European truck design will be transformed to make driver cabs more aerodynamic, cutting emissions and improving safety, under new rules backed by EU politicians on Tuesday.
The lawmakers also effectively delayed the lifting of a ban on allowing megatrucks, which are almost as long as medium-sized aircraft, to cross borders.
The rules have to be approved by a plenary session of the European Parliament next month, which is expected to be a formality. Tuesday’s vote was in the transport committee, which is leading the debate on the draft law, and it won support from all parties.
Campaigners said it was the beginning of the end of cabins shaped like bricks, which are not aerodynamic, use more fuel and mean drivers have blind spots because of their shape, putting cyclists and pedestrians at risk. The cabs of the future could look more like the front of a high-speed train.
The vote follows the European Commission’s announcement last April that it was relaxing limits on cab size to give manufacturers more space to allow a more streamlined nose.
At the time, the Commission, the EU executive, said manufacturers, such as Daimler and Ford, could improve designs immediately if they wanted to, while the European Parliament is calling for the changes to be mandatory for all new lorries in the EU by 2022.
Members of the European Parliament also want the introduction of fuel-efficiency standards for EU trucks, along the lines of those already in place for EU cars and vans.
Although plenary parliamentary approval is expected in April, the work of agreeing a legal text will be left for later in the year, when it is possible some member states will try to weaken any deal.
Meanwhile, the Parliament is asking the Commission to assess fully the impact of lifting a ban to allow cross-border use of megatrucks, also known as gigaliners, which are 25 metres long and weigh 60 tonnes.
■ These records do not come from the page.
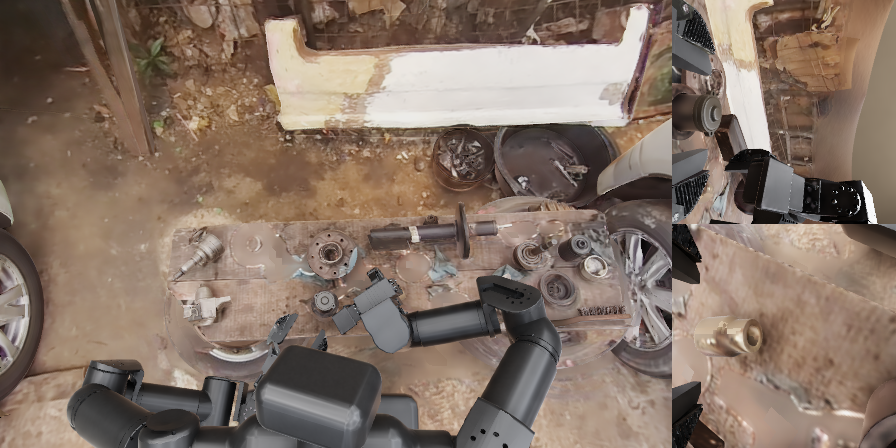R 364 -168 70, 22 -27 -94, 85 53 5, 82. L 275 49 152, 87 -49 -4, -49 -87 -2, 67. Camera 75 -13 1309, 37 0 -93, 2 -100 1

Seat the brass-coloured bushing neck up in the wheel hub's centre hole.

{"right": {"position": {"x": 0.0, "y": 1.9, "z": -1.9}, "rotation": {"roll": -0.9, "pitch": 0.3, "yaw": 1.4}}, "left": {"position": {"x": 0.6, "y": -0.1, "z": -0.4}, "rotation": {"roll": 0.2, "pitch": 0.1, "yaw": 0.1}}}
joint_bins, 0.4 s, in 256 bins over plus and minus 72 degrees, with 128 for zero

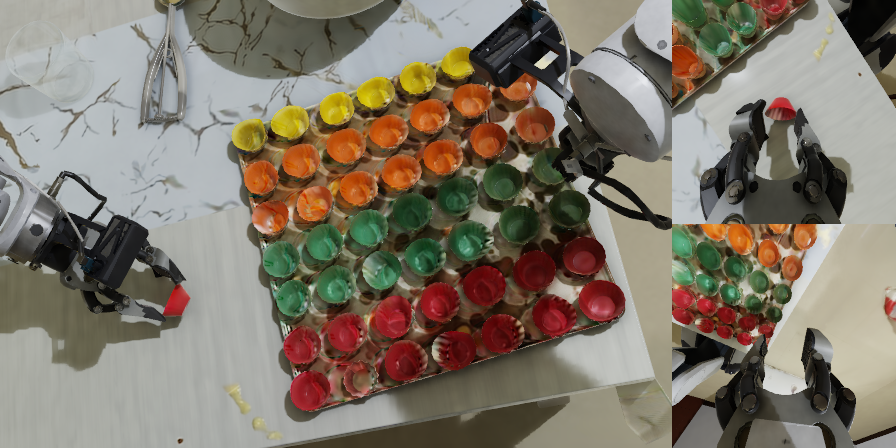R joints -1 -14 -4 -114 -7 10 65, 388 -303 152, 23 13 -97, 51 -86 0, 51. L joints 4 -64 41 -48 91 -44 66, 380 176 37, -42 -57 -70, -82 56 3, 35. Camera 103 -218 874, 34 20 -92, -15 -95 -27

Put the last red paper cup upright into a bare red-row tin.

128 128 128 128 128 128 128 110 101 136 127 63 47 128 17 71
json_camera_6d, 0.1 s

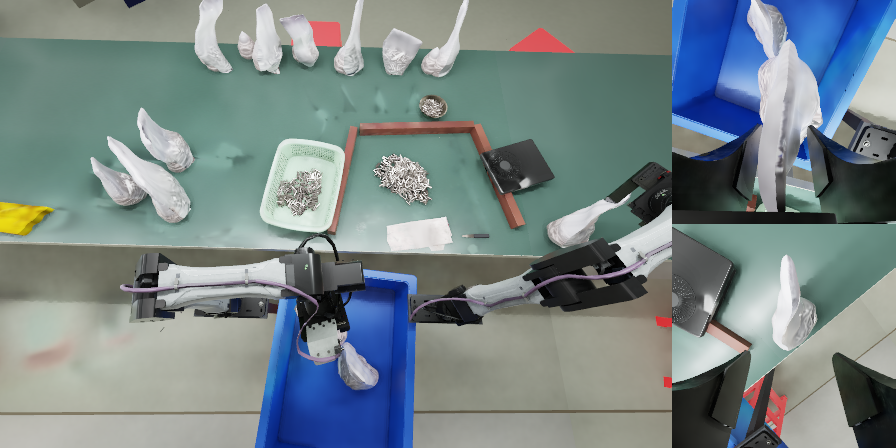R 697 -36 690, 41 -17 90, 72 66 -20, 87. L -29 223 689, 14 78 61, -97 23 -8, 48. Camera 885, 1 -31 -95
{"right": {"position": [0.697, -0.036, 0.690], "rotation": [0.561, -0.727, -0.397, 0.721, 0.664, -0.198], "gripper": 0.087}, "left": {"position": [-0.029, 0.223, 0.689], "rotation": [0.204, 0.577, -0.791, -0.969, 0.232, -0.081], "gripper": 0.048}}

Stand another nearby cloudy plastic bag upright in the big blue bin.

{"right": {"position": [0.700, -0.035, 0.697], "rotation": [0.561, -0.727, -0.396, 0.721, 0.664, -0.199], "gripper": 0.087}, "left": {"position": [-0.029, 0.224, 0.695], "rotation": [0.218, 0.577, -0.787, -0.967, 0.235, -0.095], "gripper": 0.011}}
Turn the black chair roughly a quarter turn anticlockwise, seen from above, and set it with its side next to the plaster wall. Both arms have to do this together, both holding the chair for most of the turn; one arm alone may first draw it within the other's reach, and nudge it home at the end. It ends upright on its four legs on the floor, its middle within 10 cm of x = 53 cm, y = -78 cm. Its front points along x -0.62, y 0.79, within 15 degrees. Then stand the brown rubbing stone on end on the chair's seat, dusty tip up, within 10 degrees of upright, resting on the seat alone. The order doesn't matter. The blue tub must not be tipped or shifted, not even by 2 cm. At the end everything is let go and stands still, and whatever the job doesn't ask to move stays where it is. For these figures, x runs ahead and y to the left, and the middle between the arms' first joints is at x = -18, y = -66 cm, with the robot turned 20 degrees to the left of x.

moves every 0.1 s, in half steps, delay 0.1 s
That amounts to a long delay and the Parliament has asked the Commission to report back in 2016.
The Commission in 2012 sought to ease the cross-border ban by simply reinterpreting EU law, so that gigaliners could be allowed to travel between neighbouring countries that both allowed them, such as Finland and Sweden.
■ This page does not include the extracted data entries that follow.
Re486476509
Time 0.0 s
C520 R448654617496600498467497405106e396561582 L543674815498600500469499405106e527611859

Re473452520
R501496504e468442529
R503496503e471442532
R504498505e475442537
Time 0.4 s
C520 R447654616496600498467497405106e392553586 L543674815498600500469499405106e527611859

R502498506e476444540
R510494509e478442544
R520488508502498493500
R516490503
But environmental campaigners led opposition, saying the measure would allow increased use of what they call monster trucks, meaning less freight on railways and more pollution.
“Today is a good day for pedestrians, cyclists, drivers, hauliers and the environment,” William Todts, clean vehicles officer at Transport & Environment (T&E), said in a statement.
The European Transport Safety Council also welcomed the vote, saying better visibility would be especially important for cyclists and pedestrians in urban areas. Its data found nearly 4,300 people died in collisions involving lorries in the EU in 2011.
The European Automobile Manufacturers’ Association said the flexible approach to cab dimensions could improve fuel efficiency, but said it needed a transition period to take account of the life cycle of a cab, on average 15 years.